Две тысячи пятьсот двадцать пять. На пятый день я дал ответ Гордону, что могу попробовать вскрыть терминал оплаты в метро. Каморка Гора воняла потом.
Две тысячи шестьсот шестьдесят шесть. Шесть ножевых ранений получил отец во время драки в баре. Мы с мамой сидим у дверей палаты. Он спорил с кем-то, что судно брата затопили конкуренты с плактоновой фабрики на другом берегу. Через пару минут выйдет врач и начнет нелепо рассказывать, что отца не спасти. От мамы впервые пахнет сигаретами.
Две тысячи семьсот сорок семь. Седьмого Мая Алиссия бросила меня. Выкидыш, мои два подряд привода в полицию за хулиганство и мелкие кражи. Пока я сидел свои три недели, она собрала вещи и уехала. Наша квартира пахнет пустотой и непогашенными счетами.

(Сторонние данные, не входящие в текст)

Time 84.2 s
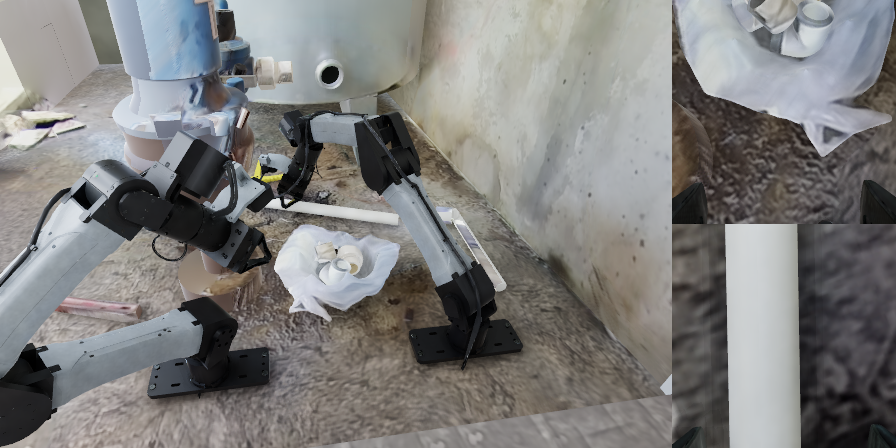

Две тысячи восемьсот девяносто восемь. Статья, по которой меня судили, оканчивалась на восемь. Когда наконец копы сообразили, что под мелким хулиганством, которое нужно было, чтобы не выделятся на районе, кроется один из двух подрывников, что взломали десятки терминалов по всему городу. А может Гордон меня сдал. Наручники пахнут металлом.
Две тысячи девятьсот девять. Девять - номер общей комнаты, в которой мы жили в центре перевоспитания. На кровати снизу расположился индус, который каким-то образом умудрялся проносить свои резкие приправы. Он скоро умрет, как и я. Но он не проснётся. Девятка пахнет карри.
Три тысячи. Ноль. Ноль это я. Ничто, ничтожество. Ничего не добившийся к тридцати, сбежавший в космос, удачей попав в программу. Я Джон Лесковски. Я это ноль. И я не чувствую своего запаха.